A video of President Donald Trump recording a statement on Jan. 7, 2021, is played, as the House select committee investigating the Jan. 6 attack on the U.S. Capitol holds a hearing at the Capitol in Washington, Thursday, July 21, 2022. Al Drago/Pool via AP

NEW YORK — America’s top television networks on Thursday turned prime time over to a gripping account of former President Donald Trump’s actions during the Jan. 6, 2021, riot at the U.S. Capitol — with one prominent exception.

The top-rated news network, Fox News Channel, stuck with its own lineup of commentators. Sean Hannity denounced the “show trial” elsewhere on TV just as he was featured in it, with the House’s Jan. 6 committee examining his tweets to Trump administration figures.
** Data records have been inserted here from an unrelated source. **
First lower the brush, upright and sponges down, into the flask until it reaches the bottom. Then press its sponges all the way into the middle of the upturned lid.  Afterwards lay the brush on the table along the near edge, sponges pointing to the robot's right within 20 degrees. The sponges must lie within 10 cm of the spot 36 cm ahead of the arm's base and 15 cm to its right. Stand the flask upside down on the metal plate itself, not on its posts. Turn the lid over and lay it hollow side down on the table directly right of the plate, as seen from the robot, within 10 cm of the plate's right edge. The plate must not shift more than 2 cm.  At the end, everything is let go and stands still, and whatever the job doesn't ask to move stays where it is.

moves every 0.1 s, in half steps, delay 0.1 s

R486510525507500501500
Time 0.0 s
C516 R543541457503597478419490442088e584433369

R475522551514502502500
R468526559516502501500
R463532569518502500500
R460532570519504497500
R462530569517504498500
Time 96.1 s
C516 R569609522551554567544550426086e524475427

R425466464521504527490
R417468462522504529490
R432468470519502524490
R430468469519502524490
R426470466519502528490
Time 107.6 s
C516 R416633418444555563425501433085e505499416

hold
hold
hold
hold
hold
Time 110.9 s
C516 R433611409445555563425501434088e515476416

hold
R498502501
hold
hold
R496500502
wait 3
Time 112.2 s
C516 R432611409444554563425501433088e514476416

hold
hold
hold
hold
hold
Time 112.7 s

Hannity aired a soundless snippet of committee members entering the hearing room as part of a lengthy monologue condemning the proceedings.

That was all Fox News Channel viewers saw of the hearing.

“It’s really just a cheap, selectively edited political ad,” Hannity told his viewers.

Meanwhile, ABC, CBS, NBC, PBS, CNN and MSNBC aired the second prime-time hearing, focusing on Trump’s real-time response to the riot. The committee said it was the last hearing until September.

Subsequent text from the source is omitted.